5 comments to Eh, Fuck You Comcast

  • matguy


    Why don’t you tell us how you really feel.

    Seriously, though, I agree.

    See, I moved recently. Idiot me, I moved out of the new Gigabit Seattle coverage area. Tried to cope with DSL for a while, but the 800k upload just does not work for trying to remote back in to home to do stuff. C-link couldn’t be bothered to have anything better available in my area.

    So, I look at Comcast. I hadn’t had cable since the move and had mostly gotten used to not having TV, but having some local channels seemed like a neat idea and the package that was offered effectively gave me some TV for free (for a year.) I go to order it and run in to a problem. See, I have a TiVo, it’s one of the HD ones, takes a CableCard. There isn’t a way to order a cable card on their site.

    So I call. I tell her which package I was looking at and that I couldn’t order it online because there wasn’t a CableCard option. She says “CableCard? Oh, we don’t do that.” Great, so I explain the FCC regulations and she puts me on hold. 5 minutes later: “Oh, yes, we do provide CableCards.”

    “Ok, I already have a cable modem, I do not need to rent one.” “Oh, it’s probably not compatible with your new service…” “It’s a Docsis 3 cable modem that was being used with Comcast 6 months ago” give her brand and model, she puts me on hold again. 5 minutes later: “Yeah, that’ll work.”

    “We’ll set you up to have a technician come out…” “Can I do a self-install kit?” “Please hold.” 10 minutes later: “Since your home hasn’t had service for the last year we’re required to send a technician to ensure that you’ll get the best experience possible.” “I’ve done this before, I can’t just hook it up and then schedule a tech if it doesn’t work?” “Nooope.” (with attitude)

    Few days later, but well before the technician is scheduled, I hook up the cable modem, works great. I hook up the TiVo, I get static on all channels except 5, which has a handy-dandy Comcast message, similar to the one you saw. Which means I’m getting signal, but I need the cable card.

    I call in again, they won’t cancel the technician nor will they let me pick up the cable card myself.
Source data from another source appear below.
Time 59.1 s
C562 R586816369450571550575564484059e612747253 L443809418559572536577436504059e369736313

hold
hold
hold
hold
    Technician shows up (right on time, I’ll give them that), puts the card in, calls in the registration numbers, it works. Doesn’t even touch the cable modem after hearing that it works fine. 10 minutes and he’s out the door saying it’s his easiest appointment he’s had for a long time and they had scheduled 2 hours for it.

    I really think the original lady was pissed that I called her out on the FCC requirements and felt like she needed to show me who’s boss.

    • Chuckreis

      The problem is that there is no longer a requirement by the FCC to carry unscrambled channels and that cable card you are using will only be free for the next 2 years, after that you will be charged. The cable cards and boxes are also not required to offer HD channels.
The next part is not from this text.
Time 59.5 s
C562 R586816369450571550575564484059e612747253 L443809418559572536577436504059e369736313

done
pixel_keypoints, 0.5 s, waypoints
      This will all get interesting if/when the Media Companies get their wish to turn off transmitters and rely on IP and Cable based transmissions only.

      Boxee and a few others will be able to decrypt the signals but you can bet that will not always be the case.

  • Jason A

    Cut the cable cord 15 years ago. I have 37 HD English channels for free (about a dozen more in Spanish, Polish and Korean), and while there are only a few hours of decent shows per week, it’s about the same quantity offered by our local cable monopoly (also Comcast in my area).

    Cable’s in for a rough go over the next 10-20 years as people continue to shift to watching shows, films and sports online (free, netflix), cutting the cord and saying good-bye to creepy Comcast serial killer guy.